Last week, we covered a news story about Pope Francis and he comments regarding birth control and the spread of the Zika virus throughout South America. Specifically, here’s the Inside newsletter summary:

Pope Francis suggested the Zika virus may present a rare exception to the Vatican’s total ban on birth control. In an informal interview, the Pope suggested there’s some precedent for the limited use of birth control in emergency situations, such as the spread of an illness.

Reader Timothy Dean sent us a very thoughtful, detailed response about why this summary may have been a bit misleading. It’s republished here in full.

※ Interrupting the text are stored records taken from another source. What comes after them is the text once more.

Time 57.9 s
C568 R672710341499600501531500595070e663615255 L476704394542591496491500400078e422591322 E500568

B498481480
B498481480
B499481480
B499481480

My problem with the news reports I keep seeing are twofold: first, that doesn’t appear to be at all what Pope Francis said; second, the phrasing of your headline in particular implied the existence of a “total ban” (and so too the “rare exception”) that doesn’t exist as such (even less so if the term “birth control” includes NFP or not).
First, what Pope Francis was asked: “Some authorities have proposed abortion, or else to avoiding pregnancy. As regards avoiding pregnancy, on this issue, can the Church take into consideration the concept of ‘the lesser of two evils?’” Note that this doesn’t say anything about artificial contraception. It talks about avoiding pregnancy. I have yet to find an article that actually quotes the question Pope Francis was asked (e.g., your CNN article does not) — however, many quote Francis’ response: “avoiding pregnancy is not an absolute evil.” No article I’ve read so far actually contains any quotation referring to contraception. This leads me to conclude that the transcript released by the Catholic News Agency is likely the correct one.
This matters, because the Catholic Church recognizes and teaches that it may be morally irresponsible not to avoid pregnancy. Catholic couples must weigh their love against “the responsible transmission of life” (Gaudium et Spes), and that there may very well be “well-grounded reasons for spacing births, arising from the physical or psychological condition of husband or wife, or from external circumstances”(Humanae Vitae).
Therefore this especially can’t be characterized as a total ban if, as you suggested in your email to me, “birth control” can apply to a wide range of techniques including NFP.
Finally, and I totally get that this is nit-picky, but I offer it just for completeness: if we speak of a ban of birth control, where the term “birth control” refers only to techniques that the Church believes to be morally suspect, then the term “ban” is indeed closer to being accurate. But bear in mind that the Church doesn’t actually “ban” any of these, in the sense of making any church laws about it. The Church teaches certain moral principles to be followed: such as not killing a new life, or not taking steps to totally separate sex from its procreative potential. But intention is important — clearly sometimes a medical operation must be performed in which a doctor may save t he mother or the child, but not both; there are uses for “birth control” methods that reach outside the realm of consensual sex (everything from correcting hormonal imbalances, to protecting nuns being raped); etc. This alone wouldn’t have prompted my writing in — it’s more of a correction to connotation than to anything practical in what you wrote.